High failure rates in first year STEM courses and high attrition rates for STEM majors are two factors which cause students to get stuck in the “STEM pipeline”. This apparent bottleneck is having noticeable and marked effects on the national STEM workforce. The President’s Council of Advisors on Science and Technology challenged educational institutions to produce one million additional science, technology, engineering and mathematics (STEM) graduates to help fill the projected 2.4 million STEM jobs that may be vacant by 2018.  In order for students to be successful in STEM majors and careers, it is vital to have effective STEM K-12 teachers who provide a robust foundation for their students.Simply put, we need to provide more training for STEM teachers.
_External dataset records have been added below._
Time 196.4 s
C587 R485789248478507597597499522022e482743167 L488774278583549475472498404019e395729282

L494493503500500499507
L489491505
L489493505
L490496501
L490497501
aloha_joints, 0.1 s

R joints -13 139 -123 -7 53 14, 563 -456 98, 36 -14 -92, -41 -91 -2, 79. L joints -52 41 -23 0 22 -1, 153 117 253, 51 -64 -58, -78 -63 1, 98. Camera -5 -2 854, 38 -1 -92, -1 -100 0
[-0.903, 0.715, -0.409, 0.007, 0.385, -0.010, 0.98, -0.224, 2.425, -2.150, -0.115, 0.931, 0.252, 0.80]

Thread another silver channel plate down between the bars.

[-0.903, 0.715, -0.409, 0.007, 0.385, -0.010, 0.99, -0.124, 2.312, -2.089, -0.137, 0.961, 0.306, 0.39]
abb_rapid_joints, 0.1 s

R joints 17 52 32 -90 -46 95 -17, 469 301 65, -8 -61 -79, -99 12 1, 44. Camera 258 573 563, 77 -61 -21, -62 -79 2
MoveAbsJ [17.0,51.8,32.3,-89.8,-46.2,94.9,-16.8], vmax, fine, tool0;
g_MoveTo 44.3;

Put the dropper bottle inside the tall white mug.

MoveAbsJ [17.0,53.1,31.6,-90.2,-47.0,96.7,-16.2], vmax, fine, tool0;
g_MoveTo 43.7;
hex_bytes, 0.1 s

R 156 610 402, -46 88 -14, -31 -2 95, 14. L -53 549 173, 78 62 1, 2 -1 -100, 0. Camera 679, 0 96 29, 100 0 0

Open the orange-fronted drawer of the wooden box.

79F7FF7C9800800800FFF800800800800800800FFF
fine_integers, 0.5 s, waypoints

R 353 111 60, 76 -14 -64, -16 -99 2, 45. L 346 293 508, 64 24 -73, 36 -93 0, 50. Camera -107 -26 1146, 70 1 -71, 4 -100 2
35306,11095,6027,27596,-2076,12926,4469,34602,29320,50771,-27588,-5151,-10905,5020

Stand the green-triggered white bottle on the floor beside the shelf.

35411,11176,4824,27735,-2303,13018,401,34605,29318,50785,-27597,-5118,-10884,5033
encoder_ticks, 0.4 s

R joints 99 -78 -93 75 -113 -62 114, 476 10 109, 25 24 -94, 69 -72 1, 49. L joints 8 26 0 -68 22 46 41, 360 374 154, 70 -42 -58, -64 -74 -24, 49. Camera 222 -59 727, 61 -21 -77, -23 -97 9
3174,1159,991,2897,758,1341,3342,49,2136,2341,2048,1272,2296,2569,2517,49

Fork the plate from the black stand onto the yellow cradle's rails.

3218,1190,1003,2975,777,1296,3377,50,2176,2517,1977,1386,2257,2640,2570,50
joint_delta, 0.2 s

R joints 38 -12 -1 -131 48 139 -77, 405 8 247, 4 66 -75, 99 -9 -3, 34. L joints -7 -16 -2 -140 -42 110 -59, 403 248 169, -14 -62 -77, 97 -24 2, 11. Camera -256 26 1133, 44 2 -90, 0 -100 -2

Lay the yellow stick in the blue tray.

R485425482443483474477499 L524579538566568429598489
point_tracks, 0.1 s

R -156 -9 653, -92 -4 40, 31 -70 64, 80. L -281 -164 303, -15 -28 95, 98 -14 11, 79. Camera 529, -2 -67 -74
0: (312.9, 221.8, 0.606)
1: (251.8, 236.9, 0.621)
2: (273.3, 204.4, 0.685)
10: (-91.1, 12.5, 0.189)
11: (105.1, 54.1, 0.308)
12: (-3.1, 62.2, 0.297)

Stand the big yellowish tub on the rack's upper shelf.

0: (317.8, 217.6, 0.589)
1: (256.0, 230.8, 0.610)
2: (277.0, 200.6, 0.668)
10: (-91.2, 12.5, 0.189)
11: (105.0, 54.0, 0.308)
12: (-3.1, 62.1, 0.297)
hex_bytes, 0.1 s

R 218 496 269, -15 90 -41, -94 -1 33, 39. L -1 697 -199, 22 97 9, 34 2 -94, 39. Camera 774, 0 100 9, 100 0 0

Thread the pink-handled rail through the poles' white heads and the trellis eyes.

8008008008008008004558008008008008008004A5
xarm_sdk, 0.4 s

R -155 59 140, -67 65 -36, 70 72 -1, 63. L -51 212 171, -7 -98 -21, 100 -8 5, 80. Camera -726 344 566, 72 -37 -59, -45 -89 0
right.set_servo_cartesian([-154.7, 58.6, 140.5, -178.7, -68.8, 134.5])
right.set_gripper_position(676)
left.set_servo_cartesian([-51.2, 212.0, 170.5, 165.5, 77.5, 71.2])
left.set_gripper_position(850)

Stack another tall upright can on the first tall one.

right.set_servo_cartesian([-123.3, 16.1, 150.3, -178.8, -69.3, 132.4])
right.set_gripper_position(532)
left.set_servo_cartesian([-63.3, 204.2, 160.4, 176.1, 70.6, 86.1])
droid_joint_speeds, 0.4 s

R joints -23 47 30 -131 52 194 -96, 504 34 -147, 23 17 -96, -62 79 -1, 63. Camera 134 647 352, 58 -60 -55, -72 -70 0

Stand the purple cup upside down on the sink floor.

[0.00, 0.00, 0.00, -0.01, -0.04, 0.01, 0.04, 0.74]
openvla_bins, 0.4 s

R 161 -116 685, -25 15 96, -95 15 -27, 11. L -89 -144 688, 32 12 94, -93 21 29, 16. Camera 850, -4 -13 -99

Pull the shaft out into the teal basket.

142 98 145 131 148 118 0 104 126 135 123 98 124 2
Professional development often introduces teachers to a framework meant to systematically increase their levels of reflective practice. Reflective practice is vital to the process of professional development.  It spurs an authentic transformation in understanding among teachers who “are discontent with their old practical theories and they find the new ones sensible, beneficial, and enlightening”.  In order to provide teachers with these “new theories,” it is important to have sustained professional development in which teachers are able to learn in a community of other teachers.  However, it is difficult for teachers in many parts of the country to find good professional development locally and even more difficult to find professional development opportunities that are sustained.  Teachers are therefore turning to online options, including online master’s degrees.  Most master’s programs last at least a year and many take advantage of a cohort model.  These models provide a group of teachers with experiences that enhance their teaching and student learning through a rigorous assessment of their own teaching practices in a reflective and collaborative manner.  This approach is beneficial for providing STEM teachers with a common vision, placing a focus on learning rather than teaching, instituting personal reflection, and group collaboration and accountability.  While sustained professional development does take place in other formats, online master’s degrees are filling a much needed gap in STEM teacher education. 
 
 
Jennifer Albert, Ph.D., is director of The Citadel’s STEM Center of Excellence, and an assistant professor in The Citadel’s M.Ed in Interdisciplinary STEM Education . She has taught at the high school and college level for more than 10 years and specializes in science education.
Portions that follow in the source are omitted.